I viaggi di Irsay nelle varie città furono ricevuti malissimo nel Maryland, tanto da spingere il Congresso dello stato ad una mossa inconsulta. Il 27 marzo la State Legislature avviò il processo per espropriare i Colts per “motivi di pubblica utilità”. Fu la goccia che fece traboccare il vaso e convinse definitivamente la proprietà ad accettare l’offerta di Indianapolis. Un dirigente dei Colts usa una metafora colorita: “Ci avevano messo la pistola alla tempia, alzando il cane. Non saremmo stati lì a vedere se avevano caricato proiettili veri o a salve”. Il sindaco Schaefer, intervistato nel 2004, dice che non avevano alcuna intenzione di espropriare alcunché: “Se ne era parlato ma non l’avrei mai permesso. Mi fidavo di Irsay ma mi prese in giro.
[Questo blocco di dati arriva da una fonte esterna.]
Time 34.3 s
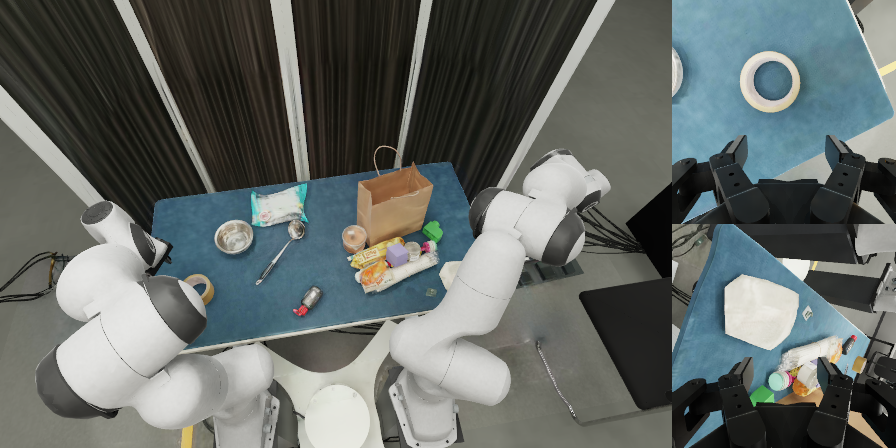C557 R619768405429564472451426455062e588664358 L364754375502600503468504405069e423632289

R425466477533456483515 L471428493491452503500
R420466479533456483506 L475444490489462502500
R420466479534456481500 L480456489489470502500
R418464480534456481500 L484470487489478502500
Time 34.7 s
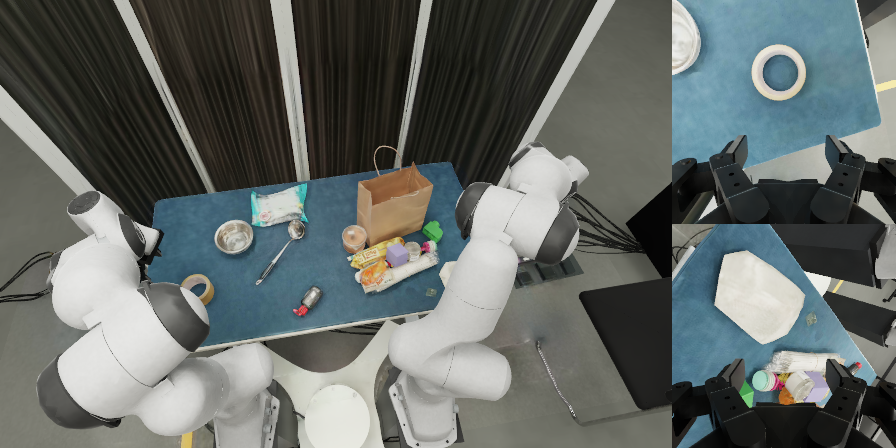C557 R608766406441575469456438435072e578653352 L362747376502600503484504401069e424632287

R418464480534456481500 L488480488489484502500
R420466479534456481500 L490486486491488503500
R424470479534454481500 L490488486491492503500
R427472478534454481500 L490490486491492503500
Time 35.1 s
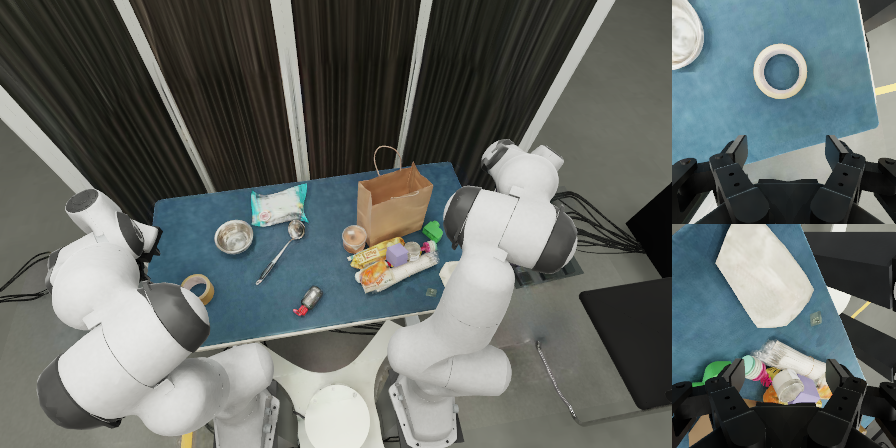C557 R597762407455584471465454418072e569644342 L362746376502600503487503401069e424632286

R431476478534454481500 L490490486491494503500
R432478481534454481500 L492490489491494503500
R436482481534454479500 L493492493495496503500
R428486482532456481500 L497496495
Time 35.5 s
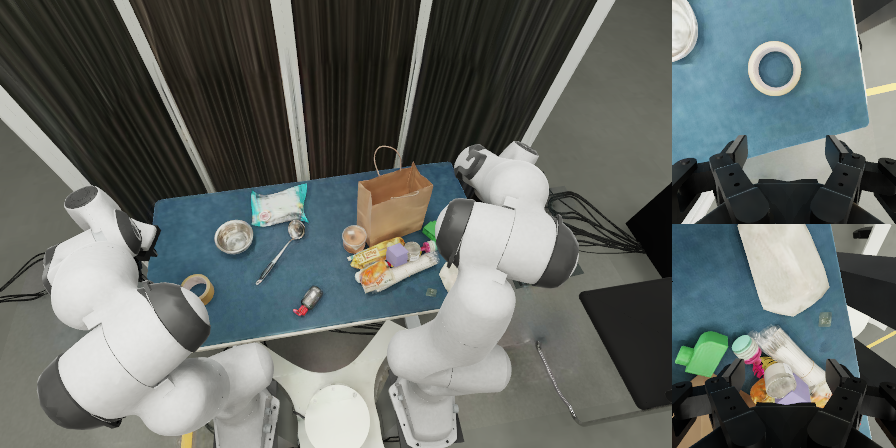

Mi diceva di continuo che non se ne sarebbe andato, continuavamo a negoziare anche quando aveva già chiuso con Indianapolis”.
Caricare tutto di nascosto
Il sindaco di Baltimora non era l’unico a non avere idea dei piani della proprietà dei Colts. Jon Scott, che all’epoca si occupava della gestione degli equipaggiamenti, lo venne a sapere la mattina del 28 marzo. Fu stupefatto quando venne a sapere che non sarebbero andati a Phoenix ma ad Indianapolis. Le istruzioni sembravano prese da un libro di Ian Fleming: “Prendi più scatole che puoi ma non dire niente a nessuno, né ai colleghi né agli amici, nemmeno ai tuoi genitori. Riuscii a trovare un bel po’ di scatole, abbastanza da riempire il mio furgoncino. Chiudemmo le porte del centro allenamento e impacchettammo tutto, senza fermarci un secondo”.
Il responsabile della Mayflower rimase di stucco quando il suo capo gli spiegò che i Colts si sarebbero trasferiti quella stessa sera. Fu una giornata davvero infernale: presero il jet della famiglia Irsay ma atterrarono a Washington, per non essere beccati dai media. Nonostante tutto, alcuni giornalisti li intercettarono all’aeroporto di Dulles ma riuscirono a seminarli facendo finta di entrare in un albergo vicino. Ci volle del tempo per trovare i trenta facchini necessari per l’operazione ma tutto avrebbe dovuto funzionare in maniera perfetta. Un responsabile dei Colts fu informato del tutto nel tardo pomeriggio: sarebbe stato lui a gestire la situazione a partire dalle 10 di sera. I camion sarebbero dovuti partire prima che facesse giorno, senza se e senza ma.
Il responsabile della Mayflower fu costretto a richiamare alla base camion lontani fino a 500 chilometri, visto che ne servivano almeno 14. Gli autisti protestarono non poco quando rifiutarono di dirgli dove erano diretti: furono chiamati agli uffici di Alexandria, in Virginia e dirottati uno alla volta verso la sede dei Colts, per non dare troppo nell’occhio. Il primo arrivò alle 7 di sera, dopo il tramonto, il resto alla spicciolata, visto che non c’era spazio nel parcheggio per tutti. Un paio d’ore dopo la stampa locale se ne accorse ed iniziò a mandare reporter e fotografi. Vista l’ora, però, molti seppero della cosa solo il mattino dopo, quando i camion erano già in viaggio.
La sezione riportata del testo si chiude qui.